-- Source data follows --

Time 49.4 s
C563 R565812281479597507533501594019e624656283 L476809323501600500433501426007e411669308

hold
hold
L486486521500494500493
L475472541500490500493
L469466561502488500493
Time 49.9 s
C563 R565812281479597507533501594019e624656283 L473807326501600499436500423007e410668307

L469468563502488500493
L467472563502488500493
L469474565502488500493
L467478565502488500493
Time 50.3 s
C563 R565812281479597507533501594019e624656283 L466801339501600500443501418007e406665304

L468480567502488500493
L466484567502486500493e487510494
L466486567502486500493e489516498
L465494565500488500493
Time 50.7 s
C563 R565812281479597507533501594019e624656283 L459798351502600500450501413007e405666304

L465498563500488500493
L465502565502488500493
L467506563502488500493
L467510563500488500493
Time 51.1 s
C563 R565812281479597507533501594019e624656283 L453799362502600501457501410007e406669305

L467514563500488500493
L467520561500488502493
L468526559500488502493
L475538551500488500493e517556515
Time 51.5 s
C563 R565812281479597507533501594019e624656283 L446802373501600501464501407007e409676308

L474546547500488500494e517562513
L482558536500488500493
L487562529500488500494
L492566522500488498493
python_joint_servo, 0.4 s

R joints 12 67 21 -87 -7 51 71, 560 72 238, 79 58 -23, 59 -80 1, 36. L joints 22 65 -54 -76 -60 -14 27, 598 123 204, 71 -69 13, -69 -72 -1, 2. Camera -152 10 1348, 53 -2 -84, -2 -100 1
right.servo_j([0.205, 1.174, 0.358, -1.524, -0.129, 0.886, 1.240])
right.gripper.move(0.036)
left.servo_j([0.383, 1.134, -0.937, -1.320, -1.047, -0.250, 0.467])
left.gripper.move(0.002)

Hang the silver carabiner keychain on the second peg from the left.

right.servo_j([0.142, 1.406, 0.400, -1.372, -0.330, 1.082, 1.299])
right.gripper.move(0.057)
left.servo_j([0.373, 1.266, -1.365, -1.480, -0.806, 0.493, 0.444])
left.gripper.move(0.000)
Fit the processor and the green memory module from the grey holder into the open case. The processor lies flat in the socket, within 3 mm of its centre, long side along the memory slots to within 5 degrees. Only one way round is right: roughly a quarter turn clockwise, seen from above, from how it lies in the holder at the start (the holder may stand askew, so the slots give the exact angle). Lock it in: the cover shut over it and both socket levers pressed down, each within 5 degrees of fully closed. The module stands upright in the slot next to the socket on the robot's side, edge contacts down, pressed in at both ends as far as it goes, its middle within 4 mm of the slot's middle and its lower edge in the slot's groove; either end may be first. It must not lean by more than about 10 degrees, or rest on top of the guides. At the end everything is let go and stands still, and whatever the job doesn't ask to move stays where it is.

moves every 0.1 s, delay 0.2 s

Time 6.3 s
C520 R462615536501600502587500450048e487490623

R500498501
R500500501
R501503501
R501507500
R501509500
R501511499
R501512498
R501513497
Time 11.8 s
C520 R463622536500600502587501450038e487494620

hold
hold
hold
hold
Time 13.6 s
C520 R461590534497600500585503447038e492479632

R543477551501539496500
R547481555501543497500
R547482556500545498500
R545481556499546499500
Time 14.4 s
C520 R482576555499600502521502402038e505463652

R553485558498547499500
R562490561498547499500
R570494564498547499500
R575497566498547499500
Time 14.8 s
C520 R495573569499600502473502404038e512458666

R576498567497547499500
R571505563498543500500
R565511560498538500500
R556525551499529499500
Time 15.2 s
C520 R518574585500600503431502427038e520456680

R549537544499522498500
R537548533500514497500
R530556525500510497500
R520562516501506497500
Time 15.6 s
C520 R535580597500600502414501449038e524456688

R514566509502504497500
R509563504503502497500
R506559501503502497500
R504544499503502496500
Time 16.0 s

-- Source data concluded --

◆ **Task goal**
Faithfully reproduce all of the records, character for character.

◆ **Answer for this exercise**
Time 49.4 s
C563 R565812281479597507533501594019e624656283 L476809323501600500433501426007e411669308

hold
hold
L486486521500494500493
L475472541500490500493
L469466561502488500493
Time 49.9 s
C563 R565812281479597507533501594019e624656283 L473807326501600499436500423007e410668307

L469468563502488500493
L467472563502488500493
L469474565502488500493
L467478565502488500493
Time 50.3 s
C563 R565812281479597507533501594019e624656283 L466801339501600500443501418007e406665304

L468480567502488500493
L466484567502486500493e487510494
L466486567502486500493e489516498
L465494565500488500493
Time 50.7 s
C563 R565812281479597507533501594019e624656283 L459798351502600500450501413007e405666304

L465498563500488500493
L465502565502488500493
L467506563502488500493
L467510563500488500493
Time 51.1 s
C563 R565812281479597507533501594019e624656283 L453799362502600501457501410007e406669305

L467514563500488500493
L467520561500488502493
L468526559500488502493
L475538551500488500493e517556515
Time 51.5 s
C563 R565812281479597507533501594019e624656283 L446802373501600501464501407007e409676308

L474546547500488500494e517562513
L482558536500488500493
L487562529500488500494
L492566522500488498493
python_joint_servo, 0.4 s

R joints 12 67 21 -87 -7 51 71, 560 72 238, 79 58 -23, 59 -80 1, 36. L joints 22 65 -54 -76 -60 -14 27, 598 123 204, 71 -69 13, -69 -72 -1, 2. Camera -152 10 1348, 53 -2 -84, -2 -100 1
right.servo_j([0.205, 1.174, 0.358, -1.524, -0.129, 0.886, 1.240])
right.gripper.move(0.036)
left.servo_j([0.383, 1.134, -0.937, -1.320, -1.047, -0.250, 0.467])
left.gripper.move(0.002)

Hang the silver carabiner keychain on the second peg from the left.

right.servo_j([0.142, 1.406, 0.400, -1.372, -0.330, 1.082, 1.299])
right.gripper.move(0.057)
left.servo_j([0.373, 1.266, -1.365, -1.480, -0.806, 0.493, 0.444])
left.gripper.move(0.000)
Fit the processor and the green memory module from the grey holder into the open case. The processor lies flat in the socket, within 3 mm of its centre, long side along the memory slots to within 5 degrees. Only one way round is right: roughly a quarter turn clockwise, seen from above, from how it lies in the holder at the start (the holder may stand askew, so the slots give the exact angle). Lock it in: the cover shut over it and both socket levers pressed down, each within 5 degrees of fully closed. The module stands upright in the slot next to the socket on the robot's side, edge contacts down, pressed in at both ends as far as it goes, its middle within 4 mm of the slot's middle and its lower edge in the slot's groove; either end may be first. It must not lean by more than about 10 degrees, or rest on top of the guides. At the end everything is let go and stands still, and whatever the job doesn't ask to move stays where it is.

moves every 0.1 s, delay 0.2 s

Time 6.3 s
C520 R462615536501600502587500450048e487490623

R500498501
R500500501
R501503501
R501507500
R501509500
R501511499
R501512498
R501513497
Time 11.8 s
C520 R463622536500600502587501450038e487494620

hold
hold
hold
hold
Time 13.6 s
C520 R461590534497600500585503447038e492479632

R543477551501539496500
R547481555501543497500
R547482556500545498500
R545481556499546499500
Time 14.4 s
C520 R482576555499600502521502402038e505463652

R553485558498547499500
R562490561498547499500
R570494564498547499500
R575497566498547499500
Time 14.8 s
C520 R495573569499600502473502404038e512458666

R576498567497547499500
R571505563498543500500
R565511560498538500500
R556525551499529499500
Time 15.2 s
C520 R518574585500600503431502427038e520456680

R549537544499522498500
R537548533500514497500
R530556525500510497500
R520562516501506497500
Time 15.6 s
C520 R535580597500600502414501449038e524456688

R514566509502504497500
R509563504503502497500
R506559501503502497500
R504544499503502496500
Time 16.0 s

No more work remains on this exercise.